To date, Vietnam has only recorded FMD serotypes O, A and Asia1; SAT1 has not been detected in the country. Photo: Baotintuc.
The company urged regulators to streamline administrative procedures to help secure a vaccine supply ahead of any potential outbreak.
Duong Tat Thang, Director of the Department of Animal Health and Production, addressing the meeting, stressed that any vaccine import must simultaneously satisfy technical requirements, epidemiological safety standards, and full legal compliance. While procedures should move faster given the heightened risk environment, he said, testing protocols, product verification and quality oversight cannot be bypassed.
He also flagged Viet Nam's heavy reliance on imported vaccines and raw materials, calling for proactive supply chain planning and a gradual build-up of domestic vaccine manufacturing capacity.
Closing the meeting, Deputy Minister Nguyen Quoc Tri acknowledged that SAT1 has not been found in Viet Nam but cautioned that complacency would be dangerous. He called for immediate reinforcement of controls over cross-border livestock transport and trade, with particular attention to informal trails, unofficial crossings and official border gates.

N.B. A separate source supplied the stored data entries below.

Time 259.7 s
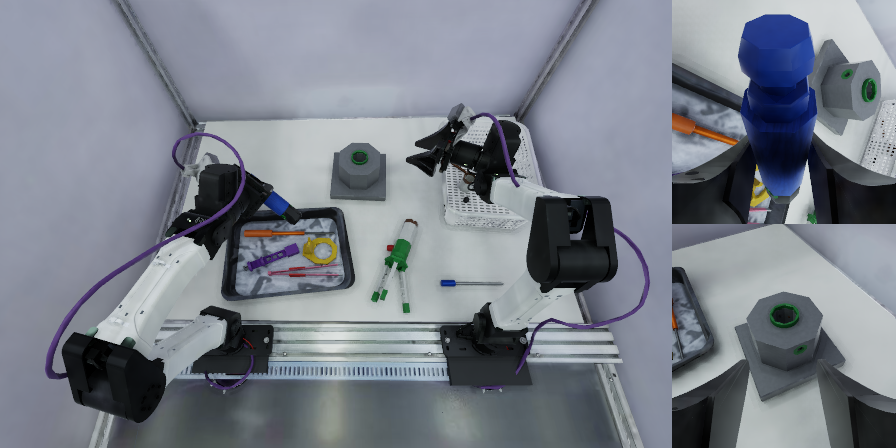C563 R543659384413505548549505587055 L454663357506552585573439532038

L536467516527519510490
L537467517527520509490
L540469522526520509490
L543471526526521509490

Units were instructed to monitor disease developments in neighboring countries closely, intensify epidemiological surveillance and testing, and press local authorities to implement existing disease prevention measures rigorously.
On vaccines, the Deputy Minister said preparing an import plan is necessary given that Viet Nam does not yet produce a vaccine for this strain, but any procurement must follow established regulations, guarantee product quality, match the correct viral strain and reflect actual field requirements. Cold chain capacity, distribution logistics and administration readiness must also be prepared in parallel, he added.
Looking beyond the immediate threat, ministry leadership called on relevant units to study ways to strengthen domestic vaccine production capacity for greater long-term self-sufficiency. The Deputy Minister also tasked technical agencies with drafting an emergency vaccine import framework to enable rapid response if an outbreak materializes.